Weltschmerz has received a great deal of praise right across the board, making a number of magazines’ Album of the Year lists for 2020. It would appear that Fish is going out on a high, therefore, as he is adamant that this will be his last album.
“I decided in 2015 that I had one more album left in me,” he says, “and the same reason I left Marillion with [1987’s] Clutching at Straws... I left that band with the best album that I thought we made together and it was at a high benchmark.
“I didn’t want to kind of peter out; I’ve never been the kind of person that throws a bit of plastic at loyal punters just to get some cash off them. ‘Oh, it’s Christmas, we’d better put an album out’ – I’ve never worked along that way, and I’ve got other things to do.”
He continues: “And music’s changed since I went into the industry. Nowadays if you want to make a living in the music business, you’ve got to go out live and I’m 63 now. I’ve got a farewell tour that I’ve got pegged for ‘23 and I’ll be 65 then, which is the correct age to retire!

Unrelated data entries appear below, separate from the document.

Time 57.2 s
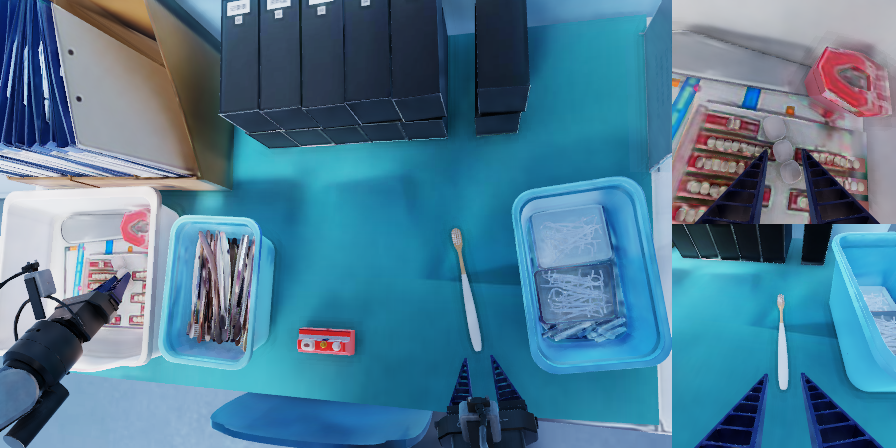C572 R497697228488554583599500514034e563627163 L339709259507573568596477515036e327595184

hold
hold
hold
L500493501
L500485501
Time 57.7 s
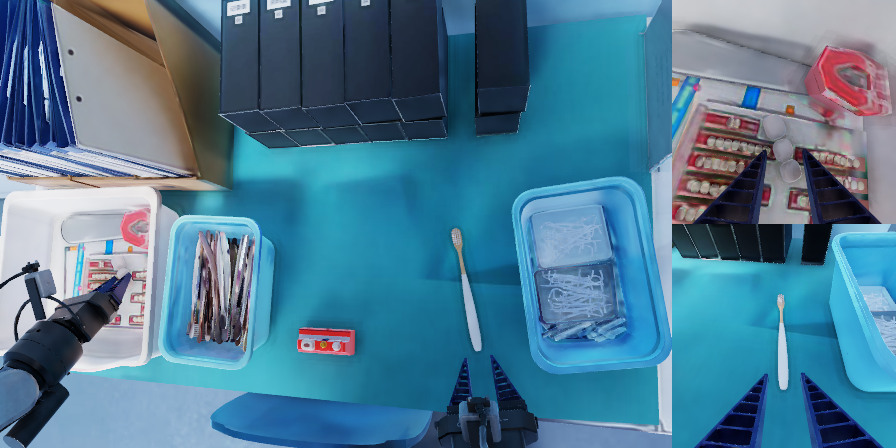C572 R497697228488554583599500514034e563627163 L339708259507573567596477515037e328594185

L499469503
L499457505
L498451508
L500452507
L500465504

“I’m a realist. It’s not going be where you’re playing stadiums and have an army of physios and lifestyle co-ordinators – we’re on a tour bus and we get on that tour bus every night after the gig and I don’t want to be doing that. I’ve got better things to do with my life than running about playing the same shows that I’ve been playing for the last 10, 15 years.”
Fish reveals that he doesn’t really listen to music these days, stating that he prefers Netflix. He’s catching up on Narcos Mexico at the moment. “I’ve always wanted to spend more time writing,” he says, when asked what he’ll do. “I’ve always wanted to get more involved with film work and especially scriptwriting, and there’s books to write and there’s gardens to be dug...
“There are a lot more things to do other than being on a tour bus going around in circles in Europe expelling fumes all over the place...”
Fish will be performing at The Junction’s J1 tomorrow (Thursday, November 18). For more information, go to junction.co.uk. For more on Fish, visit fishmusic.scot.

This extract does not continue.